Lydia’s assistant, Francesca (Portrait of a Lady on Fire’s Noémie Merlant), an aspiring conductor, seems to have shrunk her life down to nothing with the expectation that she’ll eventually be handed a plum opportunity. Lydia’s wife, Sharon (Nina Hoss), is first violin at the Berlin Philharmonic, and was there before Lydia found her way to being chief conductor, though now Sharon feels like another of her support staffers. A new Russian cellist, the winsome Olga (first-timer Sophie Kauer, a real-life musician), catches Lydia’s eye and starts benefitting from her approval at the expense of the orchestra’s hierarchy. Meanwhile, Krista, a former favorite of Lydia’s from the women’s conductor development program she’s become ambivalent about, haunts the proceedings from offscreen like a forlorn ghost. The only false note this otherwise precise film sounds is at a confrontation during a class at Juilliard, where a student’s choice of a contemporary piece veers into a fight over canon. The poor kid, played by Zethphan Smith-Gneist, has to self-describe “as a BIPOC pansexual,†a phrase plucked off a Twitter bio rather than likely to be spoken, and his faltering defense in the face of Lydia’s bulldozing on behalf of Bach is the one instance of Field tipping his hand.
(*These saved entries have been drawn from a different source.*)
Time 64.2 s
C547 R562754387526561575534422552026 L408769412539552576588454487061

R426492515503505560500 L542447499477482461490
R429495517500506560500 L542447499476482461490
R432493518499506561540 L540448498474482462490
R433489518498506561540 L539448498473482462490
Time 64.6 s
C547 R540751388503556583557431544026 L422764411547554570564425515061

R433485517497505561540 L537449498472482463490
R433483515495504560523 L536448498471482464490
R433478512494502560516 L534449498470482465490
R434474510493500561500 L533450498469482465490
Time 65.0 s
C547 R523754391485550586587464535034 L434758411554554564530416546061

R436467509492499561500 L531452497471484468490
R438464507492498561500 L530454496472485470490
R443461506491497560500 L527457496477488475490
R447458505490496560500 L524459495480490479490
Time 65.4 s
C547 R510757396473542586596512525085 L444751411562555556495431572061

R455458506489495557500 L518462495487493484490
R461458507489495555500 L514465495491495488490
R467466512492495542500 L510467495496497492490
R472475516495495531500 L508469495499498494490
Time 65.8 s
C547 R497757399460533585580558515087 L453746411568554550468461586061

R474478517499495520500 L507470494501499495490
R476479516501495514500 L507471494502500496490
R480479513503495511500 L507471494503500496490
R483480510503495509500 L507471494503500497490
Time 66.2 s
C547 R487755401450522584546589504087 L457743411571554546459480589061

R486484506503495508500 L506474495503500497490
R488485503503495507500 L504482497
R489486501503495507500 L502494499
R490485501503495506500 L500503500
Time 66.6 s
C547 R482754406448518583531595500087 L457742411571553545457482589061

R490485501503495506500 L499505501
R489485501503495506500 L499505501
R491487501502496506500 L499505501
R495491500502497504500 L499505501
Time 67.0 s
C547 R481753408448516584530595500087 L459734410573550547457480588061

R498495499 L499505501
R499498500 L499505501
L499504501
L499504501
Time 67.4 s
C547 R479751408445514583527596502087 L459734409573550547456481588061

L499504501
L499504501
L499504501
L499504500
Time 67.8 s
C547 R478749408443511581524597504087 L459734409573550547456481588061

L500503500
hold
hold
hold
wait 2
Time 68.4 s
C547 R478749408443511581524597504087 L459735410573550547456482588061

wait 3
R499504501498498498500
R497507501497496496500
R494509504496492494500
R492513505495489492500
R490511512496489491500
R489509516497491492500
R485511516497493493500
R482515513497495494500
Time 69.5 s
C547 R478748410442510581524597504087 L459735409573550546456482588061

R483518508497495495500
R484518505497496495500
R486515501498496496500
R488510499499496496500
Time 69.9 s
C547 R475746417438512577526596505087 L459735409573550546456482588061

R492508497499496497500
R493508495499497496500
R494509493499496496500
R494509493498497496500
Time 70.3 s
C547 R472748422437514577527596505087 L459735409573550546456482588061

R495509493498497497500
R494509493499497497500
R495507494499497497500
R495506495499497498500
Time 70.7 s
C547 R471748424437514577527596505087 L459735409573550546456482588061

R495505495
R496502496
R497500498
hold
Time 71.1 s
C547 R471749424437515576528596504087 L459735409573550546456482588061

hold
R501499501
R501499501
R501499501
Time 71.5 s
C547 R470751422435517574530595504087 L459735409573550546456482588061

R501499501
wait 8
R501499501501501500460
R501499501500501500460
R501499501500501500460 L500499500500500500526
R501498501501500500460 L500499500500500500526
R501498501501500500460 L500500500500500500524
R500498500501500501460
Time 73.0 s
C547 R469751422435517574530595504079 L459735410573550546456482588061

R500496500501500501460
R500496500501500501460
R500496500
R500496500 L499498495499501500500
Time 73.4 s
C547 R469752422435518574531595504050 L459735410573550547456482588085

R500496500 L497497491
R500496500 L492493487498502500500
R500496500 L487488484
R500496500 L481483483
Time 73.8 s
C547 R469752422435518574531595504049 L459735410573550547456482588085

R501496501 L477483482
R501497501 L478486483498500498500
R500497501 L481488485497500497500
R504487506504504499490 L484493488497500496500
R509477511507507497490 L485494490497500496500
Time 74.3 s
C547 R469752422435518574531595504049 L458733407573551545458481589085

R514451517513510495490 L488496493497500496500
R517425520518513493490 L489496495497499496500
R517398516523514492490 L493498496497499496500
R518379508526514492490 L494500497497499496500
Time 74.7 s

But Field understands Lydia, and even empathizes with her, which is what makes Tár such a richly rendered creation. Lydia seems to move entirely through spaces of raw concrete, blonde wood, and floor-to-ceiling windows, and to be whisked around in private jets or her sleek car, and the film opts for long, fluid takes that cradle the character just as luxuriously. Hers is a high-end paradise she’ll eventually be cast out of, and while it’s entirely her own fault, Field stresses how her downfall came from her willingness to have art be foremost. That’s a convenient position to hold when it’s your art, and it’s other people’s hearts, dreams, and livelihoods that get thrown into the hopper on your behalf. Lydia, holed up in her old apartment as she works on a new composition, or teasing out the interpretation she wants from a group of musicians, bending their collective sound to her will, is a genuine talent and a true believer in her work. But in Tár, where everyone bends to Lydia like reeds in the wind, you understand how someone can fool themselves into believing that being a monster is just part of the work, that it’s a requirement, that everyone else is just there to enable the work to happen. And in the film’s perfect ending, Lydia finds a way for the work to continue, somewhat. It’s a finale so arid that it takes a beat to appreciate how funny it is, too.